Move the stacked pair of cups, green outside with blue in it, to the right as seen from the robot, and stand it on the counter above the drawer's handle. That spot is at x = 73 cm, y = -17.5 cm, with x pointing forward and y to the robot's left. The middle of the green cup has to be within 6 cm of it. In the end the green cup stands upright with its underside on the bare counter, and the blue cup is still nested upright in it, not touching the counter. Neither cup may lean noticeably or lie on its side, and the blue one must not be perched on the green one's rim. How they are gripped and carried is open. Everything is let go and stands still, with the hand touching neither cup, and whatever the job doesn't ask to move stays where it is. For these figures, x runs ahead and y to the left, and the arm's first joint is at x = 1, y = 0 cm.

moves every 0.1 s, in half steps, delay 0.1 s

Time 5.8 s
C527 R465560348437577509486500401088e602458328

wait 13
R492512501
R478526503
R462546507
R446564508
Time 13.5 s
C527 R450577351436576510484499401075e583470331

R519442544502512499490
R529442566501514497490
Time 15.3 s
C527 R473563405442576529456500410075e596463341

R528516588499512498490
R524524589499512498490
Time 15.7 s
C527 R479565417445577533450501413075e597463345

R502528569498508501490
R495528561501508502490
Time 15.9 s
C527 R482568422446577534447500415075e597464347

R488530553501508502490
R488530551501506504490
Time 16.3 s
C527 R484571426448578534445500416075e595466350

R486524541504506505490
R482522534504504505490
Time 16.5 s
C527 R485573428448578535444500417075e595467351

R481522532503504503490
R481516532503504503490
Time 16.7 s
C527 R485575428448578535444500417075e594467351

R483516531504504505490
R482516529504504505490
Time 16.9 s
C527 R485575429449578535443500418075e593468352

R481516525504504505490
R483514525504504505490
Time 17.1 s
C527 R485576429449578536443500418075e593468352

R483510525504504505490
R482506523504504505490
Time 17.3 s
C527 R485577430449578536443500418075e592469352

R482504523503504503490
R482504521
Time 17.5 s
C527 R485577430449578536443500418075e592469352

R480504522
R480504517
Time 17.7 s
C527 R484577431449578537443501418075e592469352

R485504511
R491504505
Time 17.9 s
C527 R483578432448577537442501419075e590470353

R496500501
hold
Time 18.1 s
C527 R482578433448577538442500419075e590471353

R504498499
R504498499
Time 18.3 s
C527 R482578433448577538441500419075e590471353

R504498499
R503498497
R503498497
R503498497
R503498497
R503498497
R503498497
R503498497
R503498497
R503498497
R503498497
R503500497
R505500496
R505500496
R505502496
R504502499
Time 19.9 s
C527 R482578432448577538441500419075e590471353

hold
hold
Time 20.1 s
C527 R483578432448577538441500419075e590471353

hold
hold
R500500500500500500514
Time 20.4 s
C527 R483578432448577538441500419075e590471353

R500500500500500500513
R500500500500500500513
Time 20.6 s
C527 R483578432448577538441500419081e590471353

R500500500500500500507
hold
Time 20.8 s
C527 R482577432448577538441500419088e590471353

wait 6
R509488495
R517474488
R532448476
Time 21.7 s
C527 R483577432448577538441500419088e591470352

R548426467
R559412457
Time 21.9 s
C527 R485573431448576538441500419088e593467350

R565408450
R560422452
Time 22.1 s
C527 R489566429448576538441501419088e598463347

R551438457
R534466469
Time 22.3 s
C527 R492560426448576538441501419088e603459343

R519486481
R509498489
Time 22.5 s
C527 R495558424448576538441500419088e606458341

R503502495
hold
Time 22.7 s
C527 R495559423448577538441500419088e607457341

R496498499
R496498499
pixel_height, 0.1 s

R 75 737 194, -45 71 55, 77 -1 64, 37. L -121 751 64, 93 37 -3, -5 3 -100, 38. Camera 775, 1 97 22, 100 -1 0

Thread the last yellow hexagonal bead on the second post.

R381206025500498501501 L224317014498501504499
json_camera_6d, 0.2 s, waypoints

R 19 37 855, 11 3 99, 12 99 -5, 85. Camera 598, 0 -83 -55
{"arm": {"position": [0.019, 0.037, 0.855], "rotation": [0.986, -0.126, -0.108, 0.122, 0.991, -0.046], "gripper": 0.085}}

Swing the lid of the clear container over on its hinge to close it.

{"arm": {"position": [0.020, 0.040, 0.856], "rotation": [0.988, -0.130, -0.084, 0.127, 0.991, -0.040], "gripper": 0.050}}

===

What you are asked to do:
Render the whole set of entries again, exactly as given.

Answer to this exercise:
Move the stacked pair of cups, green outside with blue in it, to the right as seen from the robot, and stand it on the counter above the drawer's handle. That spot is at x = 73 cm, y = -17.5 cm, with x pointing forward and y to the robot's left. The middle of the green cup has to be within 6 cm of it. In the end the green cup stands upright with its underside on the bare counter, and the blue cup is still nested upright in it, not touching the counter. Neither cup may lean noticeably or lie on its side, and the blue one must not be perched on the green one's rim. How they are gripped and carried is open. Everything is let go and stands still, with the hand touching neither cup, and whatever the job doesn't ask to move stays where it is. For these figures, x runs ahead and y to the left, and the arm's first joint is at x = 1, y = 0 cm.

moves every 0.1 s, in half steps, delay 0.1 s

Time 5.8 s
C527 R465560348437577509486500401088e602458328

wait 13
R492512501
R478526503
R462546507
R446564508
Time 13.5 s
C527 R450577351436576510484499401075e583470331

R519442544502512499490
R529442566501514497490
Time 15.3 s
C527 R473563405442576529456500410075e596463341

R528516588499512498490
R524524589499512498490
Time 15.7 s
C527 R479565417445577533450501413075e597463345

R502528569498508501490
R495528561501508502490
Time 15.9 s
C527 R482568422446577534447500415075e597464347

R488530553501508502490
R488530551501506504490
Time 16.3 s
C527 R484571426448578534445500416075e595466350

R486524541504506505490
R482522534504504505490
Time 16.5 s
C527 R485573428448578535444500417075e595467351

R481522532503504503490
R481516532503504503490
Time 16.7 s
C527 R485575428448578535444500417075e594467351

R483516531504504505490
R482516529504504505490
Time 16.9 s
C527 R485575429449578535443500418075e593468352

R481516525504504505490
R483514525504504505490
Time 17.1 s
C527 R485576429449578536443500418075e593468352

R483510525504504505490
R482506523504504505490
Time 17.3 s
C527 R485577430449578536443500418075e592469352

R482504523503504503490
R482504521
Time 17.5 s
C527 R485577430449578536443500418075e592469352

R480504522
R480504517
Time 17.7 s
C527 R484577431449578537443501418075e592469352

R485504511
R491504505
Time 17.9 s
C527 R483578432448577537442501419075e590470353

R496500501
hold
Time 18.1 s
C527 R482578433448577538442500419075e590471353

R504498499
R504498499
Time 18.3 s
C527 R482578433448577538441500419075e590471353

R504498499
R503498497
R503498497
R503498497
R503498497
R503498497
R503498497
R503498497
R503498497
R503498497
R503498497
R503500497
R505500496
R505500496
R505502496
R504502499
Time 19.9 s
C527 R482578432448577538441500419075e590471353

hold
hold
Time 20.1 s
C527 R483578432448577538441500419075e590471353

hold
hold
R500500500500500500514
Time 20.4 s
C527 R483578432448577538441500419075e590471353

R500500500500500500513
R500500500500500500513
Time 20.6 s
C527 R483578432448577538441500419081e590471353

R500500500500500500507
hold
Time 20.8 s
C527 R482577432448577538441500419088e590471353

wait 6
R509488495
R517474488
R532448476
Time 21.7 s
C527 R483577432448577538441500419088e591470352

R548426467
R559412457
Time 21.9 s
C527 R485573431448576538441500419088e593467350

R565408450
R560422452
Time 22.1 s
C527 R489566429448576538441501419088e598463347

R551438457
R534466469
Time 22.3 s
C527 R492560426448576538441501419088e603459343

R519486481
R509498489
Time 22.5 s
C527 R495558424448576538441500419088e606458341

R503502495
hold
Time 22.7 s
C527 R495559423448577538441500419088e607457341

R496498499
R496498499
pixel_height, 0.1 s

R 75 737 194, -45 71 55, 77 -1 64, 37. L -121 751 64, 93 37 -3, -5 3 -100, 38. Camera 775, 1 97 22, 100 -1 0

Thread the last yellow hexagonal bead on the second post.

R381206025500498501501 L224317014498501504499
json_camera_6d, 0.2 s, waypoints

R 19 37 855, 11 3 99, 12 99 -5, 85. Camera 598, 0 -83 -55
{"arm": {"position": [0.019, 0.037, 0.855], "rotation": [0.986, -0.126, -0.108, 0.122, 0.991, -0.046], "gripper": 0.085}}

Swing the lid of the clear container over on its hinge to close it.

{"arm": {"position": [0.020, 0.040, 0.856], "rotation": [0.988, -0.130, -0.084, 0.127, 0.991, -0.040], "gripper": 0.050}}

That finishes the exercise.